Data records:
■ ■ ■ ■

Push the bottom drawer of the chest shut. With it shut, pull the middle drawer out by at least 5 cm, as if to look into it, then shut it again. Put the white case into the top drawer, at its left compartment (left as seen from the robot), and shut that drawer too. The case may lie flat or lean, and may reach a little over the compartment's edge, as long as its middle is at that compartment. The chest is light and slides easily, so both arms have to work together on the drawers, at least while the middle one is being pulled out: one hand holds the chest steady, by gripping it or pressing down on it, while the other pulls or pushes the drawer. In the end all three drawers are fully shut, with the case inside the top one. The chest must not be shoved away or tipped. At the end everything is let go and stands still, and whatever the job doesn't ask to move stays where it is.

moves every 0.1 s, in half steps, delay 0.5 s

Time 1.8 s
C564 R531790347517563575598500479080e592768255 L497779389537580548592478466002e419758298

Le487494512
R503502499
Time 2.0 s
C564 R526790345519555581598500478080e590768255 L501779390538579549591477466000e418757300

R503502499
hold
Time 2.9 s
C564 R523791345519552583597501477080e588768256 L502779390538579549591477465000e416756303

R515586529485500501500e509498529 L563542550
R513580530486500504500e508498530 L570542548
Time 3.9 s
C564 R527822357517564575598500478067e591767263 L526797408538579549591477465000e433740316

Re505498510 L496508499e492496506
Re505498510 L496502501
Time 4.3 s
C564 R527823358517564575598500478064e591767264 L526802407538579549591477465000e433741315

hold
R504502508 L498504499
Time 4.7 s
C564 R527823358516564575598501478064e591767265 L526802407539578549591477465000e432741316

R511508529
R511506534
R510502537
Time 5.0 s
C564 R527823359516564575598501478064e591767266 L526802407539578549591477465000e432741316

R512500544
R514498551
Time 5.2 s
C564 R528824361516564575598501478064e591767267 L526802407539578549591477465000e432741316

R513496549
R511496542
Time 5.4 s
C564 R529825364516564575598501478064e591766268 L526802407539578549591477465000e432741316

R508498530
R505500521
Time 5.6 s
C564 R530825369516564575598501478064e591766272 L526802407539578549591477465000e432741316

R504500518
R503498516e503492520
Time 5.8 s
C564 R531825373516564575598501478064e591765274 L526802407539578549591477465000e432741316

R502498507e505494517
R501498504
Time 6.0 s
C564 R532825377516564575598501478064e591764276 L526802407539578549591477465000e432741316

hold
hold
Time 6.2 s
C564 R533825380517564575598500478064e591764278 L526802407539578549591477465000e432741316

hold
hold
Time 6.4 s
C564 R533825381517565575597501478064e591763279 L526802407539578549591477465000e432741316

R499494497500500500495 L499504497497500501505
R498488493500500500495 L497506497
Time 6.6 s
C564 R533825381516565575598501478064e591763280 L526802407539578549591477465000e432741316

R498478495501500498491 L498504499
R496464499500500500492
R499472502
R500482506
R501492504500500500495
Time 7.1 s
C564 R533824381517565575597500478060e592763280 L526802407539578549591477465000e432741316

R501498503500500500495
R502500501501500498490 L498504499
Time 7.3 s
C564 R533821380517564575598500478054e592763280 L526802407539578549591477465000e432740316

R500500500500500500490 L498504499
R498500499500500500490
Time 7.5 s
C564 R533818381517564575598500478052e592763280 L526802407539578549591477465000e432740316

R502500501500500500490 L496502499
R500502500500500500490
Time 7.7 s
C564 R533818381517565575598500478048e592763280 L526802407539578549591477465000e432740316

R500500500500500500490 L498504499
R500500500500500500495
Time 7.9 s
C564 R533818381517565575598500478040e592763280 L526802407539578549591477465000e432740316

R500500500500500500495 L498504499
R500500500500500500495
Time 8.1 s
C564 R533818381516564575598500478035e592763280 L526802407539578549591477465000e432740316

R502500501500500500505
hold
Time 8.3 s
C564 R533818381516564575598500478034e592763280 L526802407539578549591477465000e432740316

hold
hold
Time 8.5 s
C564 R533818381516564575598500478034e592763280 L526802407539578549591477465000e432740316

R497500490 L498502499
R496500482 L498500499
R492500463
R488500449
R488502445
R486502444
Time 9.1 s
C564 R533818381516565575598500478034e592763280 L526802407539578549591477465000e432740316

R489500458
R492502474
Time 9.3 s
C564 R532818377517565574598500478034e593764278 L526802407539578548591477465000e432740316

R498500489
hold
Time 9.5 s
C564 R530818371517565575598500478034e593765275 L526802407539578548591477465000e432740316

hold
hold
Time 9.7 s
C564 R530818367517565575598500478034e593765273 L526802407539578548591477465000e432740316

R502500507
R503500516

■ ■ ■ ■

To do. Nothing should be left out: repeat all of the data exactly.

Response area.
Push the bottom drawer of the chest shut. With it shut, pull the middle drawer out by at least 5 cm, as if to look into it, then shut it again. Put the white case into the top drawer, at its left compartment (left as seen from the robot), and shut that drawer too. The case may lie flat or lean, and may reach a little over the compartment's edge, as long as its middle is at that compartment. The chest is light and slides easily, so both arms have to work together on the drawers, at least while the middle one is being pulled out: one hand holds the chest steady, by gripping it or pressing down on it, while the other pulls or pushes the drawer. In the end all three drawers are fully shut, with the case inside the top one. The chest must not be shoved away or tipped. At the end everything is let go and stands still, and whatever the job doesn't ask to move stays where it is.

moves every 0.1 s, in half steps, delay 0.5 s

Time 1.8 s
C564 R531790347517563575598500479080e592768255 L497779389537580548592478466002e419758298

Le487494512
R503502499
Time 2.0 s
C564 R526790345519555581598500478080e590768255 L501779390538579549591477466000e418757300

R503502499
hold
Time 2.9 s
C564 R523791345519552583597501477080e588768256 L502779390538579549591477465000e416756303

R515586529485500501500e509498529 L563542550
R513580530486500504500e508498530 L570542548
Time 3.9 s
C564 R527822357517564575598500478067e591767263 L526797408538579549591477465000e433740316

Re505498510 L496508499e492496506
Re505498510 L496502501
Time 4.3 s
C564 R527823358517564575598500478064e591767264 L526802407538579549591477465000e433741315

hold
R504502508 L498504499
Time 4.7 s
C564 R527823358516564575598501478064e591767265 L526802407539578549591477465000e432741316

R511508529
R511506534
R510502537
Time 5.0 s
C564 R527823359516564575598501478064e591767266 L526802407539578549591477465000e432741316

R512500544
R514498551
Time 5.2 s
C564 R528824361516564575598501478064e591767267 L526802407539578549591477465000e432741316

R513496549
R511496542
Time 5.4 s
C564 R529825364516564575598501478064e591766268 L526802407539578549591477465000e432741316

R508498530
R505500521
Time 5.6 s
C564 R530825369516564575598501478064e591766272 L526802407539578549591477465000e432741316

R504500518
R503498516e503492520
Time 5.8 s
C564 R531825373516564575598501478064e591765274 L526802407539578549591477465000e432741316

R502498507e505494517
R501498504
Time 6.0 s
C564 R532825377516564575598501478064e591764276 L526802407539578549591477465000e432741316

hold
hold
Time 6.2 s
C564 R533825380517564575598500478064e591764278 L526802407539578549591477465000e432741316

hold
hold
Time 6.4 s
C564 R533825381517565575597501478064e591763279 L526802407539578549591477465000e432741316

R499494497500500500495 L499504497497500501505
R498488493500500500495 L497506497
Time 6.6 s
C564 R533825381516565575598501478064e591763280 L526802407539578549591477465000e432741316

R498478495501500498491 L498504499
R496464499500500500492
R499472502
R500482506
R501492504500500500495
Time 7.1 s
C564 R533824381517565575597500478060e592763280 L526802407539578549591477465000e432741316

R501498503500500500495
R502500501501500498490 L498504499
Time 7.3 s
C564 R533821380517564575598500478054e592763280 L526802407539578549591477465000e432740316

R500500500500500500490 L498504499
R498500499500500500490
Time 7.5 s
C564 R533818381517564575598500478052e592763280 L526802407539578549591477465000e432740316

R502500501500500500490 L496502499
R500502500500500500490
Time 7.7 s
C564 R533818381517565575598500478048e592763280 L526802407539578549591477465000e432740316

R500500500500500500490 L498504499
R500500500500500500495
Time 7.9 s
C564 R533818381517565575598500478040e592763280 L526802407539578549591477465000e432740316

R500500500500500500495 L498504499
R500500500500500500495
Time 8.1 s
C564 R533818381516564575598500478035e592763280 L526802407539578549591477465000e432740316

R502500501500500500505
hold
Time 8.3 s
C564 R533818381516564575598500478034e592763280 L526802407539578549591477465000e432740316

hold
hold
Time 8.5 s
C564 R533818381516564575598500478034e592763280 L526802407539578549591477465000e432740316

R497500490 L498502499
R496500482 L498500499
R492500463
R488500449
R488502445
R486502444
Time 9.1 s
C564 R533818381516565575598500478034e592763280 L526802407539578549591477465000e432740316

R489500458
R492502474
Time 9.3 s
C564 R532818377517565574598500478034e593764278 L526802407539578548591477465000e432740316

R498500489
hold
Time 9.5 s
C564 R530818371517565575598500478034e593765275 L526802407539578548591477465000e432740316

hold
hold
Time 9.7 s
C564 R530818367517565575598500478034e593765273 L526802407539578548591477465000e432740316

R502500507
R503500516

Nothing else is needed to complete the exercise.